The movie worked well on the small screen. It has a solid IMDb rating of 7.4, but I thought that it was much better than that, and rated it 10.

Reviewed by Jabberwock8 / 10

A real life's documentary

In a region devastated by the closing of coal mines, and where one worker out of three is unemployed, Bertrand Tavernier tells us the problems of a nursery school's director who wants to improve the social conditions of those people.

He is the only hope for depressive parents but bureaucrats want him to look only after the easy cases forgetting about the problem children.

The challenge of throwing more than thirty 3 to 6 years old kids in the scramble as been taken up: their natural is convincing... and it goes for the director too.

I took part wholeheartedly with the pains and joys of the characters and lived it as if it was real life.

Reviewed by khatcher-29 / 10

Swift-moving scenes, natural and chaotic

Don't settle down for a comfortable couple of hours easy entertainment. This film carries a message and it will thrash you with it. This is not a film with a stylised story set out in the classical beginning-middle-ending formula; it is a film which swings from scene to scene, at times hectically, with splendid unrehearsed sequences shot with continual changes and panning at frequently too high speed, swinging from schoolmaster to clusters of young faces, zooming in on one, lifting up to worried mothers bursting in, and back down to the schoolmaster, at trepidating speed, breathlessly, at whatever price, because the important thing was to get it all as it happened, how it happened; no way of organising thirty little kids to do the scene again: it would be just too artificial and useless.

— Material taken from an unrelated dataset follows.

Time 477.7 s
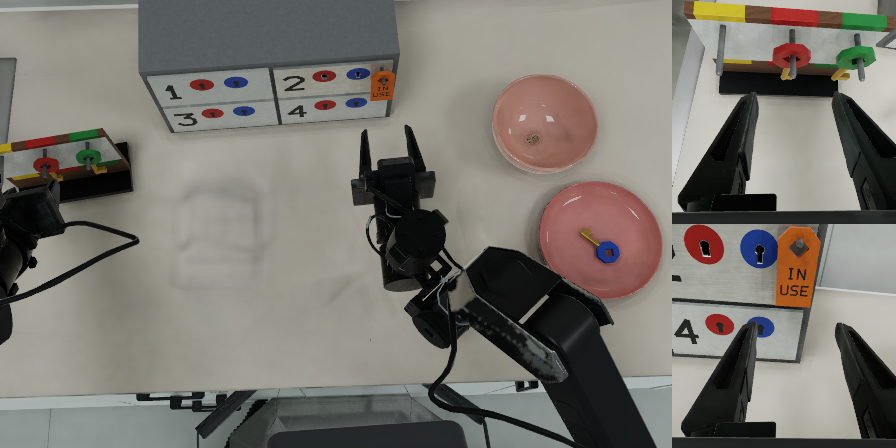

The price is some lack of focussing, but it is worth the end result: Alain Choquart under Tavernier's orders achieves something monumental, something magical as his agility with the camera swoops around the school capturing every taut smile, every nervous finger-twisting, the first tears from a hysterical mother... Bertrand Tavernier comes out of that French school of film-making to which he adhered for most of his earlier output and from which he tried to break away with risky excursions into adventure cinema in 'La Fille DE D'Artagnan' (which must have worried Alexandre Dumas) and 'Capitaine Conan' (which must have worried quite a lot of people),as if in a desperate attempt to reach Hollywood-tradition epic proportions.

With 'Ça commence aujourd'hui' everything comes back to earth with a rather nasty bump: Tavernier gets down to the gritty bits of sordid suburbs on the edge of an industrial city (Lille) where in most families the father of the household is either out of work, or drunk, or both, or has run away; the local schoolmaster takes it on himself to fill the rôle of father, a job which Phillipe Torreton carries out brilliantly, aided and abetted by his girl-friend, Maria Pitarresi, who doesn't.

But perhaps the brilliance of the film resides in the sheer pace, as the cameraman has to keep his wits about him so as not to lose those gestures, in what must be the nearest thing to live, unrehearsed cinema: above all in the rapid shots among the small children, where there is no acting or interpretation - it is all too direct, too immediate for any kind of infantile amateur acting classes.

There may be a few technical weaknesses due to the way in which the film just had to be made, but the end result is monumental, a brilliant though agonising document.

Every European politician should be forced to see it: maybe a few of them would wake up and decide to do something useful.